104 Nonetheless, I should briefly address the contentions that were put. Section 140 of the Evidence Act requires that the court take account of certain matters in deciding whether it is satisfied that a party has proved its case on the balance of probabilities. Those matters include the nature of the cause of action or defence, the nature of the subject matter of the proceeding, and the gravity of the matters alleged.
105 It is axiomatic that the "strength of the evidence necessary to establish a fact or facts on the balance of probabilities may vary according to the nature of what it is sought to prove": Neat Holdings Pty Ltd v Karajan Holdings Pty Ltd (1992) 67 ALJR 170, 171 (Mason CJ, Brennan, Deane and Gaudron JJ; "Neat Holdings"); see also Briginshaw v Briginshaw (1938) 60 CLR 336, 362 (Dixon J). There are numerous authoritative statements to the effect that strict proof is required in cases where a serious matter, such as fraud, is to be found (see, eg, Neat Holdings, 171 (Mason CJ, Brennan, Deane and Gaudron JJ, applied in Communications, Electrical, Electronic, Energy, Information, Postal, Plumbing & Allied Services Union of Australia v Australian Competition and Consumer Commission (2007) 162 FCR 466, 481-482 [36]-[37] (Weinberg, Bennett and Rares JJ) and Ashby v Slipper (2014) 219 FCR 322, 344-345 [65] (Mansfield and Gilmour JJ)).
106 A finding that two individuals conspired to engage in conduct in contravention of s 340 of the FW Act is a serious one.
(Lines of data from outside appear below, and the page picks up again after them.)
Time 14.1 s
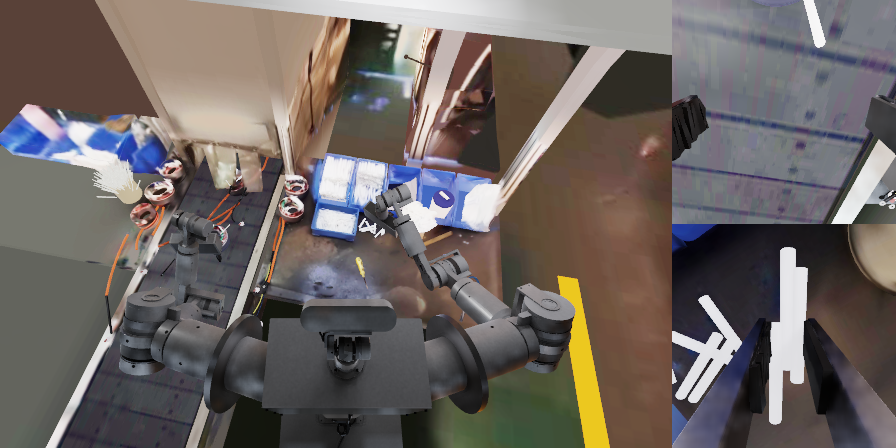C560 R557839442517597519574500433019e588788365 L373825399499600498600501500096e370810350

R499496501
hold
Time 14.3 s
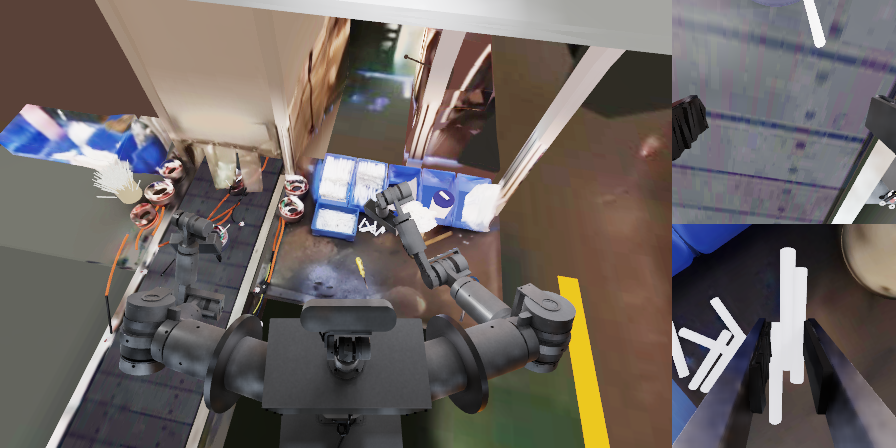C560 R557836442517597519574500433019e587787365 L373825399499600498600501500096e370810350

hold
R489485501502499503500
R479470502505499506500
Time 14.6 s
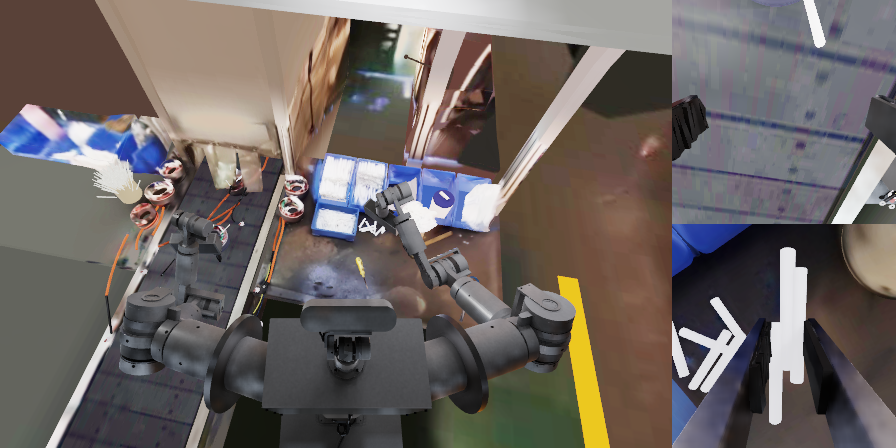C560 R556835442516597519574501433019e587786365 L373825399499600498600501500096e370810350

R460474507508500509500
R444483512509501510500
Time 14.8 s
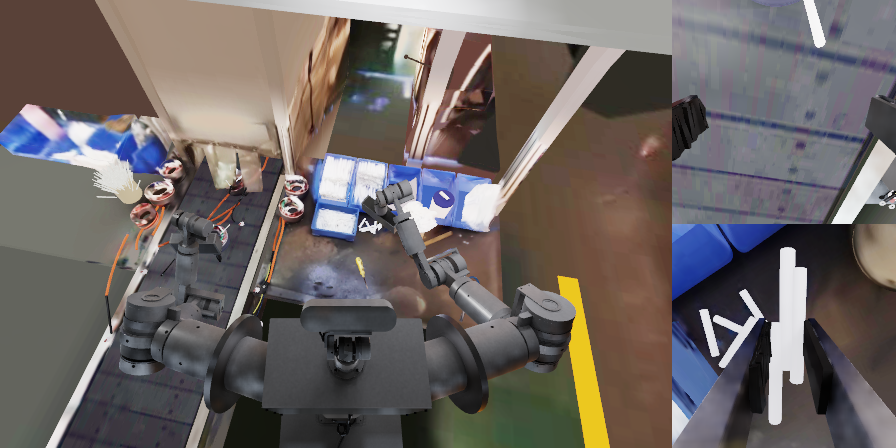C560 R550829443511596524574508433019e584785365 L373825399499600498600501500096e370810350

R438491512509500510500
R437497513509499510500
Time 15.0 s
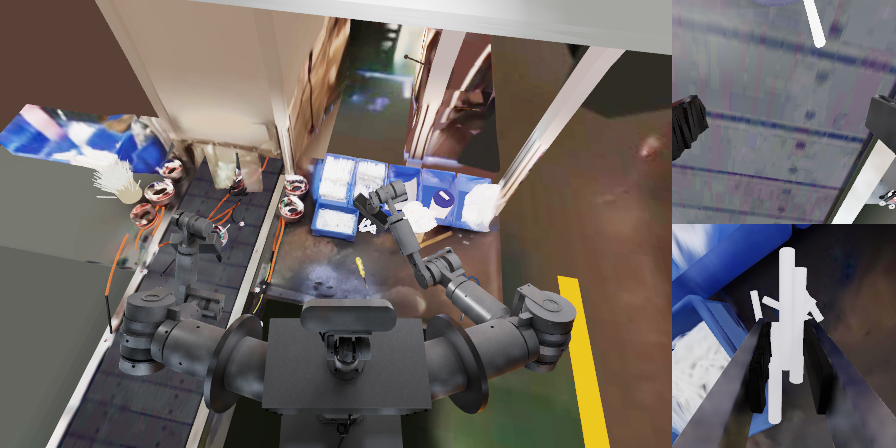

It serves to establish the existence of conduct engaged in in contravention of a civil remedy provision under the FW Act (and, thereby, to expose the contraveners to the possible imposition of a civil penalty). Such a finding would ordinarily require convincing proof. Although there may be occasions on which it might be found by process of inference, it ought not to be made on the basis of supposition or surmise.
107 The rejection of Mr Heeney's evidence as to the reasons for Ms Shum's dismissal was not a sufficient evidential foundation upon which to conclude that he effected that dismissal for a prohibited reason. The latter cannot be inferred from the former (at least not merely from the former). Likewise, a "suspicion" that Mr Oates was involved in Ms Shum's dismissal (about which more is said below) fell well short of sufficing to ground her Honour's conclusion that the two men conspired in the manner that was found.
108 Those circumstances acknowledged, I would uphold ground 3 of the appeal. The conspiracy finding was the product of error, which it is proper for this court to correct on appeal.